6 Things You Should Avoid Measuring

November 19, 2019 by Stacey Barr

Even if everyone else measures these 6 things, you should avoid them if you want performance to improve.

Person standing at a tall cliff face. Credit: Joseph Shelly

I will firmly stand by my decision to only measure my strategy and business process performance. Nothing else. Because we measure to inspire and guide improvement in performance, what we choose to measure must not sabotage that purpose.

And there are six things that are commonly measured, which definitely do sabotage the purpose of performance improvement. Avoid measuring these:

  1. People’s performance. If you measure people, you’ll decrease buy-in, elevate stress, reduce collaboration, and increase your risk of gaming.
  2. Actions or milestones. If you measure actions, everyone will put too much effort into doing and not enough effort into making a difference that matters.
  3. Just because you have the data. If your existing data inspires what you measure, you’ll never get the information that matters as your goals and business environments change.
  4. Whatever isn’t strategically important or mission critical. If you measure just because it’s always been measured or whatever could possibly be measured, you won’t have enough time to measure and improve the true priorities.
  5. What you’re already good at without trying. If you measure just the good news (known as vanity metrics), you’re wasting effort that is better spent measuring what needs to be improved, and should become yet more things you’re good at.
  6. Ranks. If you measure to compare to other organisations, your attention will shift away from leveraging your organisation’s unique strengths, and improving your organisation’s important weaknesses.

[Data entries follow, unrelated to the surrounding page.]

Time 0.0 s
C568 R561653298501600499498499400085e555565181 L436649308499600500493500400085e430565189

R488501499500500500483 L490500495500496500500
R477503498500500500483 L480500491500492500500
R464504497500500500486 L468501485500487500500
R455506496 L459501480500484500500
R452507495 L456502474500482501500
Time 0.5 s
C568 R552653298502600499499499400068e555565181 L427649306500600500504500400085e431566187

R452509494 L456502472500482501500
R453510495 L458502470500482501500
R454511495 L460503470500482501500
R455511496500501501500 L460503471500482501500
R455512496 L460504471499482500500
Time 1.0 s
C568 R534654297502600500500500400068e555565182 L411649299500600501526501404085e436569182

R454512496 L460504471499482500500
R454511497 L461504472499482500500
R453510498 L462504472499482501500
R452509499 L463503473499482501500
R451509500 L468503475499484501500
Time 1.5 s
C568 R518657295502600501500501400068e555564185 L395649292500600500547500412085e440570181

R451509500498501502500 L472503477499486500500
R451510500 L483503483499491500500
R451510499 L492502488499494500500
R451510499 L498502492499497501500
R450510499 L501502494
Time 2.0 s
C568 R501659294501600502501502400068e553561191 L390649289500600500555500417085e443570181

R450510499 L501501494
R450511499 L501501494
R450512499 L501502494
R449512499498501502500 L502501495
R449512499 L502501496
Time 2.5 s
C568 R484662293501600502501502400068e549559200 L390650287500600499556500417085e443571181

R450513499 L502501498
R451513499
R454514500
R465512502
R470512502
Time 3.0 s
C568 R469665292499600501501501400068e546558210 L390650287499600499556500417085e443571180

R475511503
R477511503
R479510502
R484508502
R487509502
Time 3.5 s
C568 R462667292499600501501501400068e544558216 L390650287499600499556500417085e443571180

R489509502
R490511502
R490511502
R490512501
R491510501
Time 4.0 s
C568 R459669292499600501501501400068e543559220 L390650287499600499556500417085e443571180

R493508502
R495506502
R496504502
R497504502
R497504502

Measuring these things will waste time, decrease buy-in, and sabotage the performance of what really matters. They’re not worth it, even if everyone else is measuring them. Remember what your parents used to say when you did something dumb because your friends did?

“If they jumped of a cliff, would you do it to?”

You wouldn’t jump of a cliff just because ‘they’ do, so why measure useless things just because ‘they’ do?